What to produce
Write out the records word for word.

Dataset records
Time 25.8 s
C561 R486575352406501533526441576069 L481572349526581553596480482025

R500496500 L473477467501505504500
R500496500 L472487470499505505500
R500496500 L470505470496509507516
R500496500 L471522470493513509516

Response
Time 25.8 s
C561 R486575352406501533526441576069 L481572349526581553596480482025

R500496500 L473477467501505504500
R500496500 L472487470499505505500
R500496500 L470505470496509507516
R500496500 L471522470493513509516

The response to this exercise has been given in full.